We can communicate basic things with anyone. You can get across some points even if you do not speak the same language. However, most of us are not lucky enough to work in a place where pointing and grunting get the job done. We communicate about some delicate, complicated stuff. In an effective environment, managers truly make sure that they know their employees’ thoughts and opinions. That is not an easy thing to do. It is not enough to send an email asking, “Does anyone have anything to add about this?” How many times have you gotten an email like that, had an opinion (maybe a strong one), and decided it is not worth it to give your honest thoughts? There is risk in voicing your opinion. Some people are comfortable taking that risk on a regular basis. Most people view it as sticking their neck out, at least a little. And they worry that their neck might just get chopped off. The only way to overcome that fear is by building a genuine relationship with each of your employees. 

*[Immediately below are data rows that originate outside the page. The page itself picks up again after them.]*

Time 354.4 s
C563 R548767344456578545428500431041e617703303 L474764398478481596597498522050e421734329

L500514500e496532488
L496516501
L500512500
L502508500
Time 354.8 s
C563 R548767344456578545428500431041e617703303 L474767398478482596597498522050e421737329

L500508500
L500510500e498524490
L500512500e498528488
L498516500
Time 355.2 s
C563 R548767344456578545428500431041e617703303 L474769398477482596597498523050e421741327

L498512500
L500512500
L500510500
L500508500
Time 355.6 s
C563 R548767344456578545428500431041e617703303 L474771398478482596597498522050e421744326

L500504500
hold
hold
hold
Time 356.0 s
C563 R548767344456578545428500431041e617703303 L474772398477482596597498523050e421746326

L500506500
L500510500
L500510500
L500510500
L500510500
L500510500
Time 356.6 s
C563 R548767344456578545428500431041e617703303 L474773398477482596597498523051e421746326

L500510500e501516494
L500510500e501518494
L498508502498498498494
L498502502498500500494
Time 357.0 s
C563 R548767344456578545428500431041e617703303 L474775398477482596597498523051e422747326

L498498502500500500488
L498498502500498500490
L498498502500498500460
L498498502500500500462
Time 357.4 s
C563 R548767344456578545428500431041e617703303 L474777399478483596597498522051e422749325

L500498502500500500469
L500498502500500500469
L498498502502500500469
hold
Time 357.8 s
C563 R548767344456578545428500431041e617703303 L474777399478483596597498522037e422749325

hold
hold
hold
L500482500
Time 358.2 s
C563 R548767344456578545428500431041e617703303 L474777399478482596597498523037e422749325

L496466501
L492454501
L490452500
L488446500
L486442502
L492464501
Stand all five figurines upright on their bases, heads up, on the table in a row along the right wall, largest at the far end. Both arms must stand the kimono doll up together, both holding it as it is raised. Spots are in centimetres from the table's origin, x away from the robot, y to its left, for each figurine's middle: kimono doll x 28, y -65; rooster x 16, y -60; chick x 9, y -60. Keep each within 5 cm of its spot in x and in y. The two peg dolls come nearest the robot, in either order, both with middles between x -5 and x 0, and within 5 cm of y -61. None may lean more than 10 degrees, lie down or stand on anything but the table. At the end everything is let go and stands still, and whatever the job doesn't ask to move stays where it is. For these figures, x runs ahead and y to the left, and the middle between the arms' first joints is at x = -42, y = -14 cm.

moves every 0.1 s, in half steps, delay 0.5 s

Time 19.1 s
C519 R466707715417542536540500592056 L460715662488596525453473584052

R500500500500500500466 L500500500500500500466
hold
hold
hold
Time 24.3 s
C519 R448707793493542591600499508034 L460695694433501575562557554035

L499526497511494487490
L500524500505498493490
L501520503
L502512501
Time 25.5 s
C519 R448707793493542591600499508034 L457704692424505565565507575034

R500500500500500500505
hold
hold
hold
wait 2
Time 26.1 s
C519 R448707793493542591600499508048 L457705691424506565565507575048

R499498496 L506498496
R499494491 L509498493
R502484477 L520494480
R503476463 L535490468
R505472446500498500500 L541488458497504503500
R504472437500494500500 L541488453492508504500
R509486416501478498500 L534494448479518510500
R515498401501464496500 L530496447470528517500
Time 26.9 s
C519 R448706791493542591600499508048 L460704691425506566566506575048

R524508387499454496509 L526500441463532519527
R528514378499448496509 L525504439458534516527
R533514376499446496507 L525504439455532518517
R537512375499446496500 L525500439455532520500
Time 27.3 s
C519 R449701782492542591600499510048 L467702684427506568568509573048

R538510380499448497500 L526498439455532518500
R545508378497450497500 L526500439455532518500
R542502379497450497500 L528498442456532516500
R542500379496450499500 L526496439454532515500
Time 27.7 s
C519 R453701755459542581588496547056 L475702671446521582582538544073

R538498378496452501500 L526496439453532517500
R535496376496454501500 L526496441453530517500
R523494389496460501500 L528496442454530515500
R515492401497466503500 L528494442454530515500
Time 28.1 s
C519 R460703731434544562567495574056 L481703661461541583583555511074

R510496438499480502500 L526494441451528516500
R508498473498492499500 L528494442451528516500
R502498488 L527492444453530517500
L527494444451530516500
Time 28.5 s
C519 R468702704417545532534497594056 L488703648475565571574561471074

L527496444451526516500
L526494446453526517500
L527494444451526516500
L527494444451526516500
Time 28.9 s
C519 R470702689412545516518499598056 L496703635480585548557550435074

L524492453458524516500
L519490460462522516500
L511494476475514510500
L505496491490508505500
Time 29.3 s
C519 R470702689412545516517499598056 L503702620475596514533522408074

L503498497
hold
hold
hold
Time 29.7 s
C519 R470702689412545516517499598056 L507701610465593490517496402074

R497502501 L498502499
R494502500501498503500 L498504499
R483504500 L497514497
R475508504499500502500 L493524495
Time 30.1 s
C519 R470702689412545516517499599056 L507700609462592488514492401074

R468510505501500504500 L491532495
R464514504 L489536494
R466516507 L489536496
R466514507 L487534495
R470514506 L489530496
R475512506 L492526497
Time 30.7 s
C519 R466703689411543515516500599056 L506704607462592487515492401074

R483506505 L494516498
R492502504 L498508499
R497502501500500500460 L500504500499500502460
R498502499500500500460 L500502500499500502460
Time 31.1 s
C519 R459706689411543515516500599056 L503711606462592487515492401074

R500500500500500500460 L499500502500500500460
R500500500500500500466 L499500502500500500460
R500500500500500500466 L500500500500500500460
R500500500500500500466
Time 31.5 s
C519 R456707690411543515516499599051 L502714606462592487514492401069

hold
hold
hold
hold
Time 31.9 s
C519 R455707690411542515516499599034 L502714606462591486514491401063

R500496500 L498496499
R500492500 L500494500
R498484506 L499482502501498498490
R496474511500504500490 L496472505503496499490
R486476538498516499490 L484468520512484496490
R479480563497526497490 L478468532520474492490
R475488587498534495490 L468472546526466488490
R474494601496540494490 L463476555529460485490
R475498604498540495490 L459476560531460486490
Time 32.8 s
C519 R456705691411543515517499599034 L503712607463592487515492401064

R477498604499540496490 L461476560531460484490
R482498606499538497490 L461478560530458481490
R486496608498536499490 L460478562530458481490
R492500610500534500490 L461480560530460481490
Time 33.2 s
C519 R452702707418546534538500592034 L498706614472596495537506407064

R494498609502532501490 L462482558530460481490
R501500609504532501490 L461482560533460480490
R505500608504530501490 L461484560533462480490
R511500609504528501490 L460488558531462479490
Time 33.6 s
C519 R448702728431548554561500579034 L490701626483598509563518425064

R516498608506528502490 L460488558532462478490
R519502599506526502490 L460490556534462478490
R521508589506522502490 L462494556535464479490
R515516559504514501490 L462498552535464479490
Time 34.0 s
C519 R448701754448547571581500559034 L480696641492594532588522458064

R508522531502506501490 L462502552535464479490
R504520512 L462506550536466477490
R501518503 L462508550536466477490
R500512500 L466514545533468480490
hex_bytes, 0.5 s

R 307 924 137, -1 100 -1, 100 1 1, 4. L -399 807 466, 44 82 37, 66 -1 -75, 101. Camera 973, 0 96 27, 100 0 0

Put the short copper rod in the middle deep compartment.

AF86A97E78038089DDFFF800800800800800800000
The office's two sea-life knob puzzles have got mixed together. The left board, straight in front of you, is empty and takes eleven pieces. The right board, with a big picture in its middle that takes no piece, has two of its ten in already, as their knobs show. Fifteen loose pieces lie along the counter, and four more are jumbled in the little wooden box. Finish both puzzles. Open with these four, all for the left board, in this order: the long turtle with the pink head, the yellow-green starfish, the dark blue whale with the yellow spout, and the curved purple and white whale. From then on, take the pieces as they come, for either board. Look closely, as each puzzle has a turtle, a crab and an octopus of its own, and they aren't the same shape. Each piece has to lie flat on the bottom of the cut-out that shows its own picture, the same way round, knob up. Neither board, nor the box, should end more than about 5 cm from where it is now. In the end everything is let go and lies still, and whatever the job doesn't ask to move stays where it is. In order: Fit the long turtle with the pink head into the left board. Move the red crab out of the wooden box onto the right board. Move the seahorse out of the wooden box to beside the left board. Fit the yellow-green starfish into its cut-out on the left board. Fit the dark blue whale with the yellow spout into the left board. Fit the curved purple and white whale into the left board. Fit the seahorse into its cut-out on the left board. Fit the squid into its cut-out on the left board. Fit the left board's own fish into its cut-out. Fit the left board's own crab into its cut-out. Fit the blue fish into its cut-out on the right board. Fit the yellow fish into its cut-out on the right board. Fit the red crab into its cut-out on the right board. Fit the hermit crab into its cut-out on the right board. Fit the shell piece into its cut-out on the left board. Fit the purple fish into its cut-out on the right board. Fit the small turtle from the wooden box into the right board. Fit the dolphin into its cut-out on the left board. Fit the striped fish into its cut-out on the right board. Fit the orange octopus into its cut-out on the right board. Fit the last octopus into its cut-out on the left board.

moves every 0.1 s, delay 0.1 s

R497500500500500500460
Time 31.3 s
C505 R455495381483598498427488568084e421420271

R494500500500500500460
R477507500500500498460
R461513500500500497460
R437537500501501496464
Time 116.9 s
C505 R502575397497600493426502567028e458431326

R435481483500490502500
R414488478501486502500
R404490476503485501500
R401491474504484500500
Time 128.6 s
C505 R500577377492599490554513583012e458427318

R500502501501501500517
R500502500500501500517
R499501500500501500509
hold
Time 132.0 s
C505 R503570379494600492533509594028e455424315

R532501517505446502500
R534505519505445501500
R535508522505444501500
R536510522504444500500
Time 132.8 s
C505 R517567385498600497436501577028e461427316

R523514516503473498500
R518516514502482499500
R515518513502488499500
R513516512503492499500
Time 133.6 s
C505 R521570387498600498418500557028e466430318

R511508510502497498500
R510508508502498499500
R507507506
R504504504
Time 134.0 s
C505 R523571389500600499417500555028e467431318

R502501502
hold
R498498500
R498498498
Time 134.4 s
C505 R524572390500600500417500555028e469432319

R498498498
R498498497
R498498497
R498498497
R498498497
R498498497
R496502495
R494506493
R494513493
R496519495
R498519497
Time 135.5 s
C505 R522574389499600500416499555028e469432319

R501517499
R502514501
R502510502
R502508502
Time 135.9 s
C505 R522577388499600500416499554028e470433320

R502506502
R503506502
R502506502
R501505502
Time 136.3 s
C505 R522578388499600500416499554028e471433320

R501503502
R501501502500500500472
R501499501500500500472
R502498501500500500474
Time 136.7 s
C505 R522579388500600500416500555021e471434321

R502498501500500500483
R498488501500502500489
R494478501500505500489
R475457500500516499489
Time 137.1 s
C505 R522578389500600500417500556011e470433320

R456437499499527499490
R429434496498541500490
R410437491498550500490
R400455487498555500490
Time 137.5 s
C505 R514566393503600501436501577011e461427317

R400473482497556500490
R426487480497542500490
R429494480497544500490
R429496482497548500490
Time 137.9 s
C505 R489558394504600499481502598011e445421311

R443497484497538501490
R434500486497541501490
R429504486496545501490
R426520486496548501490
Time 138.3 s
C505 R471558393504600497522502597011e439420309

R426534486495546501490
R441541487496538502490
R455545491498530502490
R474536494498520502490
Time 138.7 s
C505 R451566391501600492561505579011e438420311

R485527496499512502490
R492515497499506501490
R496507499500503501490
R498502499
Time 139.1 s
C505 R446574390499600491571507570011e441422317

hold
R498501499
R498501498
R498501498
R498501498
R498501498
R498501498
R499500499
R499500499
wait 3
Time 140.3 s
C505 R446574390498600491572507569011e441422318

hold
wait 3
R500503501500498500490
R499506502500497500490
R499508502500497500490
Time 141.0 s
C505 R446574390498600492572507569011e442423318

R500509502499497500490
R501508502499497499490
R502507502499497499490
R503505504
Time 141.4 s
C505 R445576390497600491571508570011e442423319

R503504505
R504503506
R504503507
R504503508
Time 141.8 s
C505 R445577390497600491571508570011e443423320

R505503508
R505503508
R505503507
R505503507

The solution is to schedule regular (likely weekly) one-on-one meetings with each of your employees. There are other ways to build relationships. Most of them don’t get anywhere near the effectiveness of a routine one-on-one, or they are so time-consuming as to be irresponsibly inefficient.  

I did not come by this understanding easily. When I began as a manager, I had no idea how badly I was managing. People seemed to like me, and I didn’t realize that I could be vastly better at my job. Almost all managers are like this. At almost every job I’ve worked, I have been on my own until a major issue comes up. It has been perfectly normal to go a week or two without having any discussion with my boss. It is a typical management method. 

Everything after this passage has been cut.